Au terme d’une année qui fut marquée en France par deux événements d’une rare cruauté, il n’est pas étonnant que l’on revienne, ici ou là, sur les rapports « de la violence et du sacré », pour reprendre l’expression de René Girard. Je serais vraiment le dernier à m’en étonner ou scandaliser, pour en avoir repris la thématique à diverses reprises dans mes chroniques. Par contre, je constate que la façon dont les médias abordent le sujet n’est pas toujours dépourvue de présupposés et d’arrière-pensées. Il est plus qu’abusif de mettre aujourd’hui tous les phénomènes religieux à l’intérieur d’une même catégorie, afin de dresser une sorte de réquisitoire univoque. Je sais bien que la plupart du temps il s’agit de protéger l’islam de ce qu’on appelle les amalgames. Il est donc plus commode d’incriminer les religions dans leur ensemble et ainsi de se prémunir du reproche infamant d’islamophobe.
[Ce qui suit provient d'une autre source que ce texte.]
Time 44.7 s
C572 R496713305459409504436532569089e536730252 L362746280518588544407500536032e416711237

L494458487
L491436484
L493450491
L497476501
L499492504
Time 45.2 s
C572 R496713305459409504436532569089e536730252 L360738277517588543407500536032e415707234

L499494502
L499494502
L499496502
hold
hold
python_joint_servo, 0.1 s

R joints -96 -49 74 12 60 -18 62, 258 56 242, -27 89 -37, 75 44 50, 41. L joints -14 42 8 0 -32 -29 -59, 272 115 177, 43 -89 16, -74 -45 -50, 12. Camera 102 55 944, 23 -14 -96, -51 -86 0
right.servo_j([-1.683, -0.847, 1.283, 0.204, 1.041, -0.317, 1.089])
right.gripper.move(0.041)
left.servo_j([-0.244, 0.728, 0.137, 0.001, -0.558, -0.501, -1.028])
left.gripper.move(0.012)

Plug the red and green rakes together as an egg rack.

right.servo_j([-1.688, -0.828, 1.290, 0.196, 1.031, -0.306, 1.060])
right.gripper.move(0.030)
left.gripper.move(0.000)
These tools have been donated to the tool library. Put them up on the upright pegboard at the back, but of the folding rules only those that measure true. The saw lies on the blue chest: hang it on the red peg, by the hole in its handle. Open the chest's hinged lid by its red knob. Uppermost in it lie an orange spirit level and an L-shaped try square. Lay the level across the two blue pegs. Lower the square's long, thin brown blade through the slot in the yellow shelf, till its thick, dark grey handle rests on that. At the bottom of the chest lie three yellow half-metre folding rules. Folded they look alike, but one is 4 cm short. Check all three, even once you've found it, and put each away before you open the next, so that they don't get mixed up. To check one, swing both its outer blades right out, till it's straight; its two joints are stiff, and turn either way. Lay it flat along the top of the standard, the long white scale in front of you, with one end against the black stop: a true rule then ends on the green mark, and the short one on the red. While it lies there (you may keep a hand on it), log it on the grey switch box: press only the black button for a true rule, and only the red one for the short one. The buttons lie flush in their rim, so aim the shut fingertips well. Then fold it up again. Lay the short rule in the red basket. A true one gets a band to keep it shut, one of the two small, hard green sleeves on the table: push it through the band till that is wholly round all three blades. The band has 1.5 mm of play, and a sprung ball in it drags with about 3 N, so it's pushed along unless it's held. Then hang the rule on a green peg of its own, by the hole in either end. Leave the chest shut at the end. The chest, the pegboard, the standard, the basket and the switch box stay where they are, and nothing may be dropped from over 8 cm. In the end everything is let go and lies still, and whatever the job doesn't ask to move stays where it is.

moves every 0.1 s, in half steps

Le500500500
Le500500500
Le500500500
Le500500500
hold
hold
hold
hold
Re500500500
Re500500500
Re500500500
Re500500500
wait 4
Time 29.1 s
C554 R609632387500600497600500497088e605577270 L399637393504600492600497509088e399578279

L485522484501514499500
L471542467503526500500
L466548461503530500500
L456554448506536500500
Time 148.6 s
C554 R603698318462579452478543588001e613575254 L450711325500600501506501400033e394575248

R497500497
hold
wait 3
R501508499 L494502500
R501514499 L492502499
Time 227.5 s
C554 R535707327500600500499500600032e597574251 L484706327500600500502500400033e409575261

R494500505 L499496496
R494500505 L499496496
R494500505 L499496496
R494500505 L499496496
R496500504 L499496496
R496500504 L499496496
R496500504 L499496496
Mais ce n’est pas très honnête. La violence qui parcourt le monde en ce moment n’a rien à voir avec le christianisme. Cela fait longtemps que les papes incarnent, pour ne donner que ce seul exemple, la voix du dialogue et de la résolution pacifique des conflits. Depuis Benoît XV voulant mettre fin à la tragédie de la Première Guerre mondiale jusqu’à François, il y a une continuité sans failles. Bien sûr, il y a nécessité impérieuse de dissocier les musulmans pacifiques et révoltés contre les cruautés islamistes, des organisations terroristes. Mais cela ne peut se faire au prix de subterfuges et de mensonges, qui pour le coup ressemblent beaucoup à des amalgames.
J’ai déjà exprimé l’idée que c’était en particulier aux autorités spirituelles de l’islam d’entreprendre un travail de discernement à travers leurs propres traditions, pour se garder des pièges du fondamentalisme et d’une sorte de sacré archaïque. La pensée de René Girard peut les y aider, d’autant qu’il a montré la direction aux héritiers de la tradition judéo-chrétienne. L’auteur Des choses cachées depuis le commencement s’est adressé, en effet, à ses propres frères dans la foi, pour leur recommander la lecture critique de leurs Écritures, afin de se libérer définitivement de la fascination d’un divin violent.
Chronique diffusée sur Radio Notre-Dame le 29 décembre 2015.